In the method of using the absorbent however, a capacity of the absorbent has itself limit and hence it is difficult to obtain the effect of removing formic acid for a long period of time. Then in the method of installing the catalytic filter in the exhaust gas pipe, since the filter acts as resistance to flow of the exhaust gas, a blower capacity has to be increased, the loss by an auxiliary power source increases, and hence the efficiency of a fuel cell system lowers.

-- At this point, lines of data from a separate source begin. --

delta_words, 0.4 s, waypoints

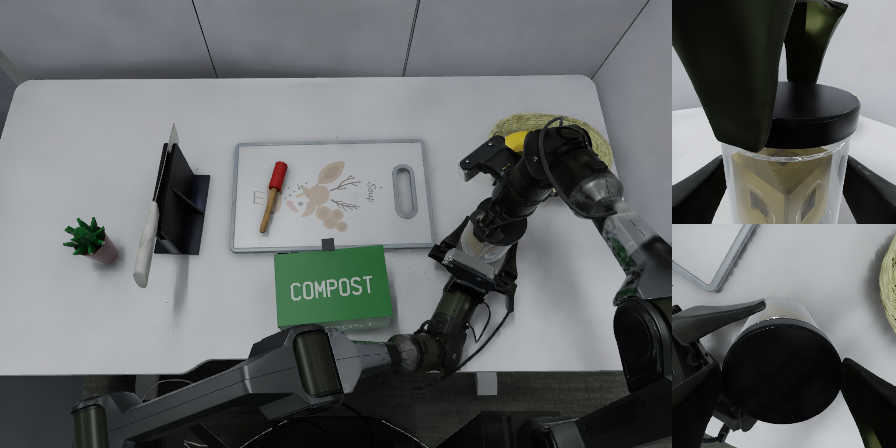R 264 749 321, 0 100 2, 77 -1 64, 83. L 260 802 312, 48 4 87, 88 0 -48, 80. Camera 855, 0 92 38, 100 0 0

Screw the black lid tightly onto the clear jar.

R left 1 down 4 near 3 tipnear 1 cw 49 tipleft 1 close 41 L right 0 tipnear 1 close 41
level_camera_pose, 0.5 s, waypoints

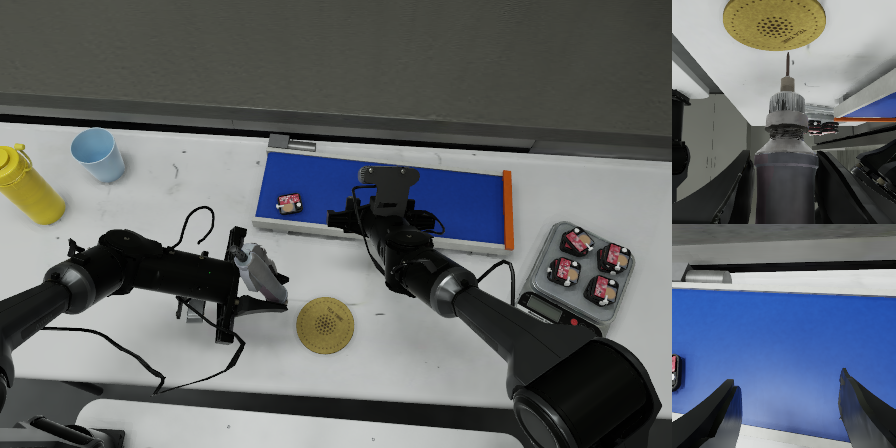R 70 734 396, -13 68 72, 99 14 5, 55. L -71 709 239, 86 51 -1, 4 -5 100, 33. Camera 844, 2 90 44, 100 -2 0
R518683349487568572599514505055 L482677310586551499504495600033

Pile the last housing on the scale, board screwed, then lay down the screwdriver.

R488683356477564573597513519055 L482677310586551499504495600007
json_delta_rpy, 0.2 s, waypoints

In consideration of the above situation, the present invention intends to provide a membrane electrode assembly for a fuel cell and a fuel cell system capable of reducing the quantity of discharged formic acid for a long period of time without lowering the system efficiency of the fuel cell.

SUMMARY OF THE INVENTION

A membrane electrode assembly for a fuel cell according to the present invention comprises a solid polymer electrolyte membrane, an anode being formed on one side of the solid polymer electrolyte membrane and containing a catalyst and a solid polymer electrolyte, a cathode being formed on another side of the solid polymer electrolyte membrane and containing a catalyst and a solid polymer electrolyte, an anode gas diffusion layer formed on one side of the anode so as to be across the anode from the solid polymer electrolyte membrane, and a cathode gas diffusion layer formed on one side of the cathode so as to be across the cathode from the solid polymer electrolyte membrane, wherein a formic acid oxidation electrode containing palladium and a solid polymer electrolyte is formed between the anode gas diffusion layer and the anode. Further, it is preferable that: the catalyst contained in the anode is one or more kinds selected from a group of platinum, ruthenium, iridium, rhodium, osmium, tungsten, molybdenum, iron, cobalt, nickel, and manganese; but the formic acid oxidation electrode does not contain the above-mentioned material namely platinum, ruthenium, iridium, rhodium, osmium, tungsten, molybdenum, iron, cobalt, nickel and manganese.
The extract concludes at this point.